Lesson Nº 1: So-called bipartisanship, while useful as a tool to contrast oneself against the opposition, poses limits on the offensive tactical options available to use against the opposition. Therefore, bipartisanship, in and of it self, cannot be the metric that the Obama administration offers as the yard-stick to measure the success of their initiatives. Because, as we saw during the early coverage of the stimulus fight, the mainstream establishment media will mindlessly focus on the so-called bipartisanship narrative, and ignore the substance behind any policy proposals.

Lesson Nº 2: President Obama must be the face of the Democratic party, and of his administration’s proposals. It’s clear that the GOP (Grand Obstructionist Party) strategy is to paint the faceless “Democratic led Congress” as the enemy; because, the calculus must go, they believe that they cannot win head-to-head fight against the photogenic, media-savvy, and very popular president Obama. Therefore, as we saw in the latter half of the stimulus fight, president Obama must use the bully pulpit to present himself as the voice and face of the Democratic agenda.

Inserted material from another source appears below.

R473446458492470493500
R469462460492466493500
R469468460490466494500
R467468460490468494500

Lesson Nº 3: Use president Obama’s popularity to contrast himself against the opposition. The best example of this, again, came in the latter half of the fight over the stimulus bill, when president Obama embarked on a campaign-style town hall meeting tour, that reminded the DC establishment media why Obama won the presidency; and, too, that GOP obstruction is out-of-step with the public, which overwhelming backs our president’s policies.

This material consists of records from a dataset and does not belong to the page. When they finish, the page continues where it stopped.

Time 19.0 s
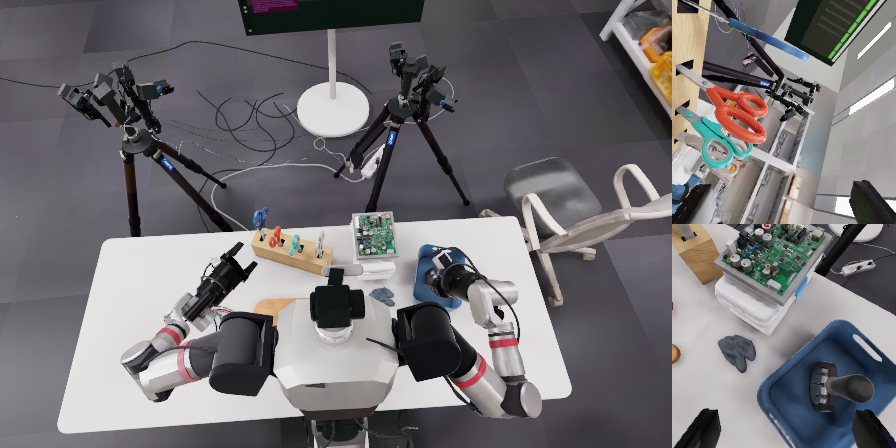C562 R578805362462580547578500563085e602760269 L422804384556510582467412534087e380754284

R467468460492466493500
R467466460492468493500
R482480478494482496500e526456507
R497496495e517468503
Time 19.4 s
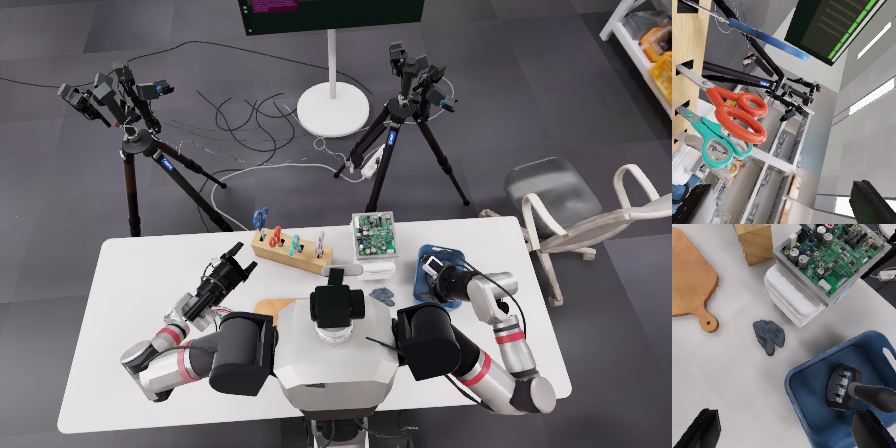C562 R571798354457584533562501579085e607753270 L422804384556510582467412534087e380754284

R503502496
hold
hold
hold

Lesson Nº 4: Finally, president Obama must remember that he and the Democratic party won with overwhelming public support, and that he has a mandate to change the course that the country has been in over the past eight years. Therefore, in spite of the timidity that’s always urged by establishment insiders in the media and in the halls of the capital, president Obama must assert his popular mandate and now shy away from pursuing a bold progressive agenda.